2019年6月17日 1:58 PM
クルーズ旅行の需要獲得をめぐり、旅行会社の動きが活発化している。阪急交通社が販売の専門拠点を開設し、エイチ・アイ・エス(HIS)は大型チャーターなど商品を増強する。日本人のクルーズ人口は17年度に過去最高の31万5000人を記録し、今後も拡大が見込める成長分野。販売手数料が新たな収益源となるほか、店頭のコンサルティング力を生かせる領域として期待をかける。
阪急交通社は5月15日、大阪に次ぐ2カ所目のクルーズサロンを都内に開設した。全国25支店でツアーの企画や販売を行うが、より高いスキルが求められる案件にサロンが対応し、底上げを図る。「顧客の知識レベルが上がり、対応力が求められている」(松田誠司代表取締役社長)。18年度から20億円増ペースで上積みし、20年度140億円を目指す。

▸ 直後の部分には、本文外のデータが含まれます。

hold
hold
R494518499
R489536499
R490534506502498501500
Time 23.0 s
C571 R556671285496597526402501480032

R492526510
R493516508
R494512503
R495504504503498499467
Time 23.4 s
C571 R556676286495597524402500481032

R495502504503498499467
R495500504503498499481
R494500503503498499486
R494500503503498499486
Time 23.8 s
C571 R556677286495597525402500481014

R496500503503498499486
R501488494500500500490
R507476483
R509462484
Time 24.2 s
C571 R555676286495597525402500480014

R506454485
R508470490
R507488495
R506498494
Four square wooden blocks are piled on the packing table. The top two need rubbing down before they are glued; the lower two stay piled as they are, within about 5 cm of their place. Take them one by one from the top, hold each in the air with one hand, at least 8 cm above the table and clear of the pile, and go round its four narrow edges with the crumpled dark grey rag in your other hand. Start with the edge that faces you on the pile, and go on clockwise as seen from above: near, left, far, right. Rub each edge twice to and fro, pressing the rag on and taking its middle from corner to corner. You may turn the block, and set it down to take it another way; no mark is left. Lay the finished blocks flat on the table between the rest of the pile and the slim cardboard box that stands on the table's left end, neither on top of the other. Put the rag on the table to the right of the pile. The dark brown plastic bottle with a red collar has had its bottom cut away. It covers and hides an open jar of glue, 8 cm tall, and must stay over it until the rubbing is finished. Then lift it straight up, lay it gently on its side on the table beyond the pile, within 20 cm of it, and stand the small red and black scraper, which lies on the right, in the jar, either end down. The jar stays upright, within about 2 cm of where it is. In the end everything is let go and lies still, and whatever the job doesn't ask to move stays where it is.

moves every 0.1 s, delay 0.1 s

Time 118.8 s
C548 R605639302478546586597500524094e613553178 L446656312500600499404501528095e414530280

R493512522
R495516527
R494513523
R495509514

HISはクルーズプラネットとベストワンドットコムの3社合同で20年ゴールデンウイークにMSCベリッシマをチャーターする。系列企業以外と組むのは初めて。目標の4000人をクルーズ専売の2社と売り切る。同社は昨年からクルーズに本腰を入れ、19年は売上高と送客数で50~60%増を目標に掲げる。「航空座席が取りづらい桜の時期など繁忙期に積極的に商品を投入したい」(中森達也取締役専務執行役員)。子会社のクルーズプラネットは今後の外国船の日本発着コース増も見据え、日本発着ツアーセンターを拡張。情報を集約し、専任スタッフが相談に当たる。
ただ、課題は予約の早期化だ。日本市場は予約が遅く、客室確保の厳しさが増している。ベストワンは「供給を増やすためにもチャーターが必要」(澤田秀太代表取締役社長)との考え。阪急は商品投入時期を昨年より4カ月早めて対応する。